For myself, I distinguish between fluent interfaces and DSLs because the former, as mentioned, is just good programming and is not restricted to a problem domain while the latter is harder to implement, tends to be more restricted, but offers a greater expressiveness if suitably done. Plus, by separating the lexing and parsing, you can gain a lot of flexibility if someone needs to submit their data in an XML format but your DSL is natural language. Just write a separate lexer and use the same grammar! The decoupling of these steps is trivial and since Perl is so powerful when it comes to text manipulation, it’s well-suited for this.
That being said, it really sounds like you and I don’t have a significant difference of opinion here once we recognize that we’re using different definitions for similar terms, hence the disconnect.
(And I really wish you had a preview button here
August 16th, 2007 at 1:11 pm
I agree. Thanks!
While I like to promote the use of DSLs via string eval, I would not use it for any of the above examples that you present where a lexer and parser would be superior (further affirming your point that we agree on a lot). Your point about taking data in different formats is not one I considered, but I would not trust externally submitted data enough to pass to eval anyway.
I have never considered a situation where a parser might be taking input from any one of several lexers. Mine have always been married in a way because I was focused on one type of input. Nifty idea for me to churn on! 😀
August 17th, 2007 at 7:18 am
Cosine,
Quite why are you evaluating random code for configuration – doesn’t ruby have decent support for configuration files?
I replied before about this – the example you give is so unhelpful that I don’t see any case at all for what you’re going on about.
In my experience the occasions where you want some kind of ‘quick and dirty on the fly evaluated user input’ that you call a DSL, are exactly the times when you have a domain specific problem that a domain specific API should handle well with a proper parser.
For example in my work I handle human and computer created data feeds from Air Traffic services, The Met Office, US DoD, ICAO, etc, all of this data is parsed properly through a lexer with validation, edge case handling, and then fed into the system through the same clear and documented OO API that it will be retrieved through.

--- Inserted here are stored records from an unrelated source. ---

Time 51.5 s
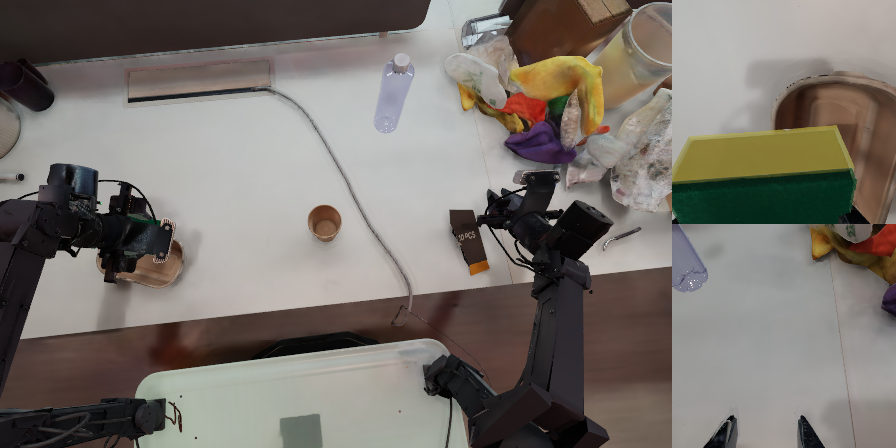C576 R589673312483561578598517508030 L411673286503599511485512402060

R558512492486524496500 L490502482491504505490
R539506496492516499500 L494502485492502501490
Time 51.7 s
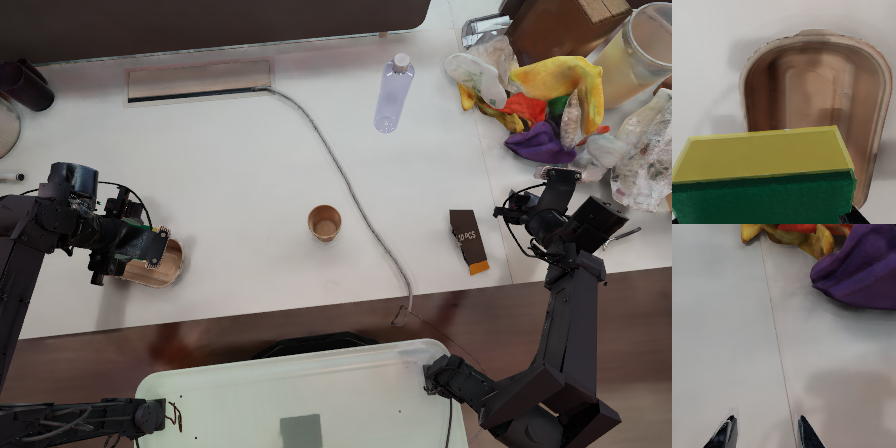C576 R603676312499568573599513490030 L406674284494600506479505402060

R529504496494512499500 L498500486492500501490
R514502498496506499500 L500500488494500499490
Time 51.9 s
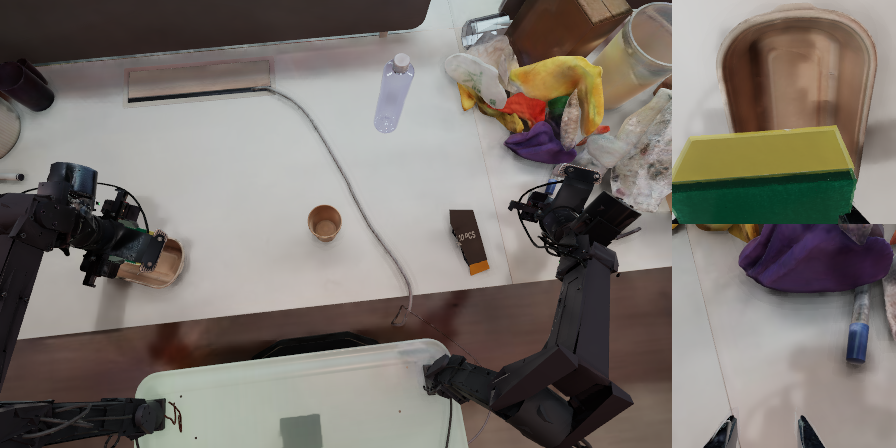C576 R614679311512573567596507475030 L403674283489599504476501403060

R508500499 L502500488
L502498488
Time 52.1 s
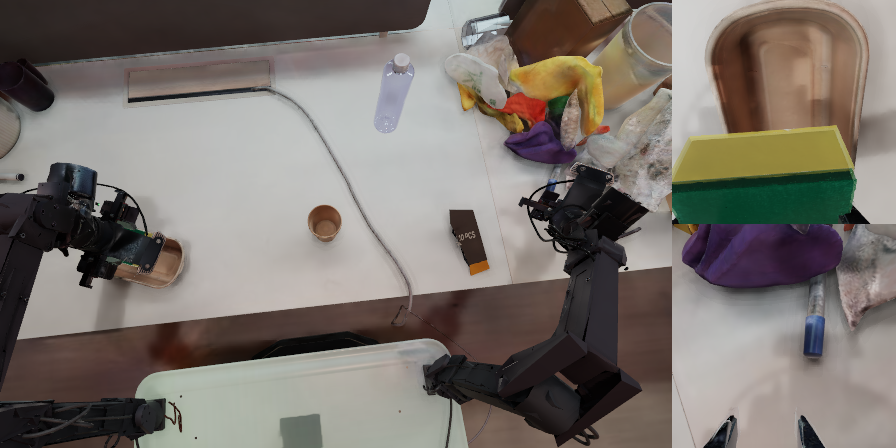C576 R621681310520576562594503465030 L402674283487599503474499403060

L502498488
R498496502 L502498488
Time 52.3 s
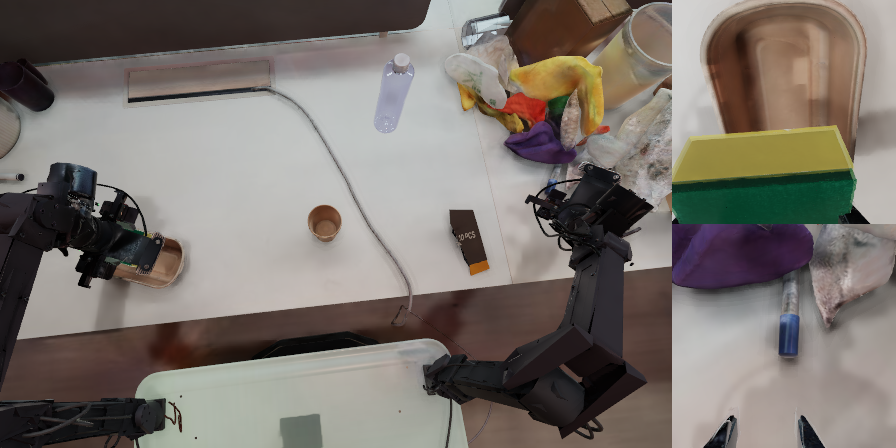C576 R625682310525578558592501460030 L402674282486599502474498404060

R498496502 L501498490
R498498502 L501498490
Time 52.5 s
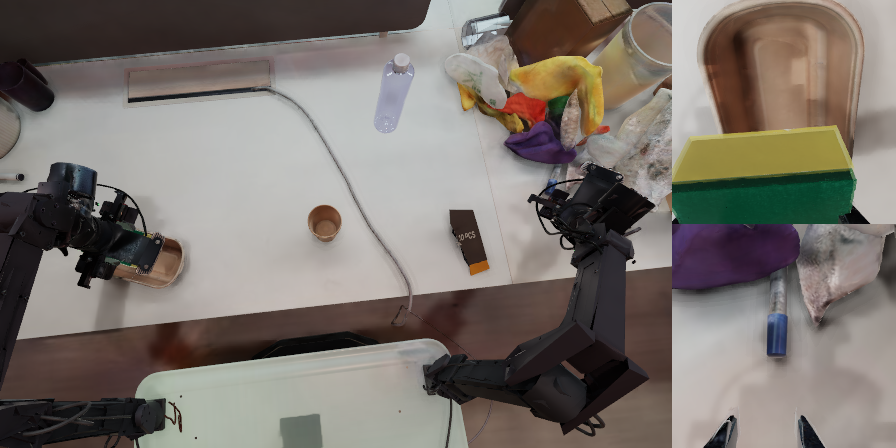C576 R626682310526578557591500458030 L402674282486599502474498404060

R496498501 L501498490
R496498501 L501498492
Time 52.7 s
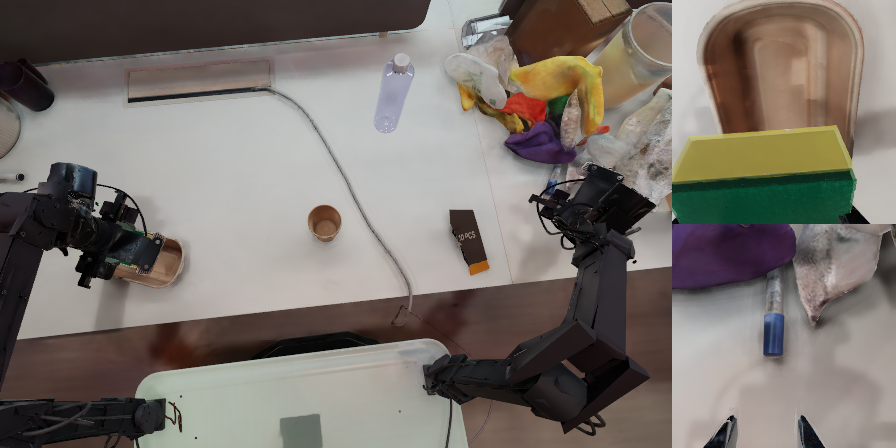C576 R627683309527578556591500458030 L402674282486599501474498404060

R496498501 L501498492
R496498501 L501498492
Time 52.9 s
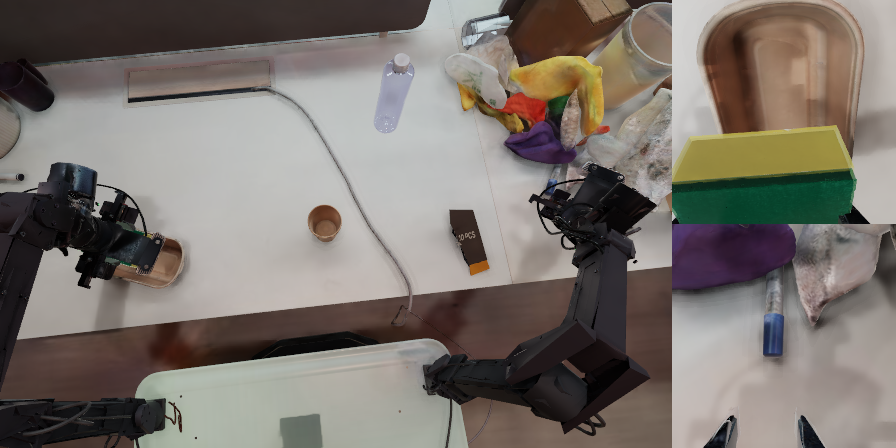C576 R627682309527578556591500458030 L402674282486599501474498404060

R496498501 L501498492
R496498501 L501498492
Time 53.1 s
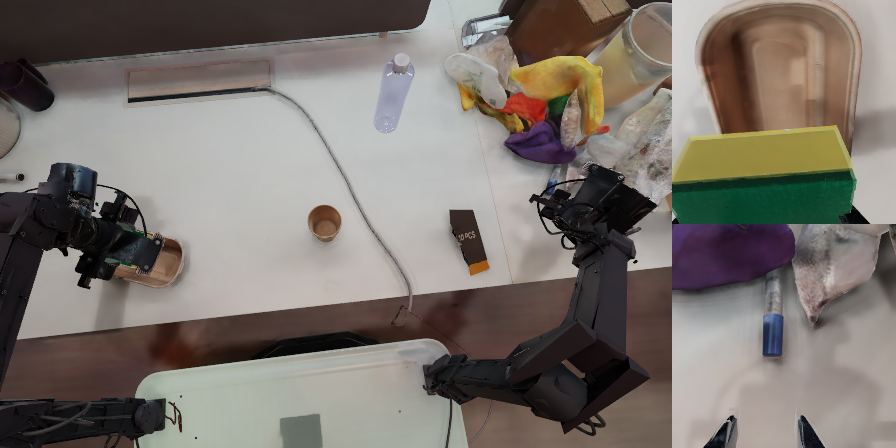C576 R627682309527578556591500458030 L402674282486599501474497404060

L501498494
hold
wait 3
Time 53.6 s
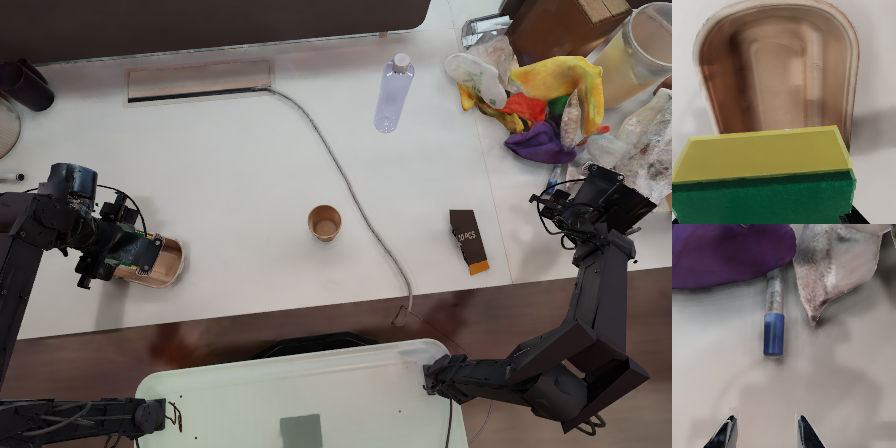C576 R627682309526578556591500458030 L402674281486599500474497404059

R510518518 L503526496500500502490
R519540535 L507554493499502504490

I’m trying but failing to see a good scenario for what you’re proposing – a good DSL is very hard to create, not technically but through the difficulty of the design decisions – the implementation in any language is the most trivial part – perhaps the reason we don’t use Quick/Dirty Pseudo-DSL like Ruby programmers is because many of us know that a better solution to the problem is usually available and done properly on CPAN or requires up front design time in doing it right (which rules out a DSL in 99.9% of cases).